Gowthaman M K, Raghava Rao K S, Ghildyal N P, Karanth N G
Fermentation Technology and Bioengineering Discipline, Central Food Technological Research Institute, Mysore, India.
Biotechnol Adv. 1993;11(3):611-20. doi: 10.1016/0734-9750(93)90030-q.
In solid-state fermentation (SSF), interaction of heat and mass transfer with biochemical reaction (growth associated enzyme production) affects the bioreactor performance. This interaction was earlier observed to cause temperature and gaseous concentration gradients which reduced the effective bed height of the bioreactor. Since forced aeration is known to alleviate this problem, a packed column bioreactor with forced aeration was employed in the present study. Using wheat bran and Aspergillus niger CFTRI 1105, experiments were conducted for the production of the enzyme amyloglucosidase at various air flow rates. Temperatures and gas concentrations were recorded and enzyme activities estimated at different bed heights during the course of SSF. Gas concentration and temperature gradients decreased with increasing air flow rate.

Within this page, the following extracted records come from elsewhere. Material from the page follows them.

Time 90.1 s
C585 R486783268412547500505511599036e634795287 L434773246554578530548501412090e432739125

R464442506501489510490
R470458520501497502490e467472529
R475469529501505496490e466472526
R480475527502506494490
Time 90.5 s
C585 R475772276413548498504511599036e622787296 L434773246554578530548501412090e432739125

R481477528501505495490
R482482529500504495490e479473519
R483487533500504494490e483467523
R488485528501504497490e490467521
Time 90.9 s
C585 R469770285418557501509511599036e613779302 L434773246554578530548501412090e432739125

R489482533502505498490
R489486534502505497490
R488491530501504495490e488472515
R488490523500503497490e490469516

The packed column allowed the use of larger bed heights and yielded higher enzyme activities (6,260 Units/gDMB) than trays (345 Units/gDMB). Enzyme activity was affected more by temperature than concentration gradients, and increased with air flow rates.

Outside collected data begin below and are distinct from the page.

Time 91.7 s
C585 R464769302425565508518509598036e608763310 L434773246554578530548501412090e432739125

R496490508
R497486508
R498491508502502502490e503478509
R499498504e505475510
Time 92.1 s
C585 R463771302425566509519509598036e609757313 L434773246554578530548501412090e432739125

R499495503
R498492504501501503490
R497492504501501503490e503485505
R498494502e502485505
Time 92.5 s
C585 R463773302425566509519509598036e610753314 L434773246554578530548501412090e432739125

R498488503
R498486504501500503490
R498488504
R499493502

在固态发酵(SSF)中,传热传质与生化反应(与生长相关的酶产生)之间的相互作用会影响生物反应器的性能。早期观察到这种相互作用会导致温度和气态浓度梯度,从而降低生物反应器的有效床层高度。由于已知强制通风可缓解此问题,因此在本研究中采用了带有强制通风的填充柱生物反应器。以麦麸和黑曲霉CFTRI 1105为原料,在不同空气流速下进行了生产糖化酶的实验。在固态发酵过程中,记录了不同床层高度处的温度和气体浓度,并估算了酶活性。气体浓度和温度梯度随空气流速的增加而降低。与托盘(345单位/克干物质)相比,填充柱允许使用更大的床层高度,并产生更高的酶活性(6260单位/克干物质)。酶活性受温度的影响比浓度梯度更大,并且随空气流速的增加而增加。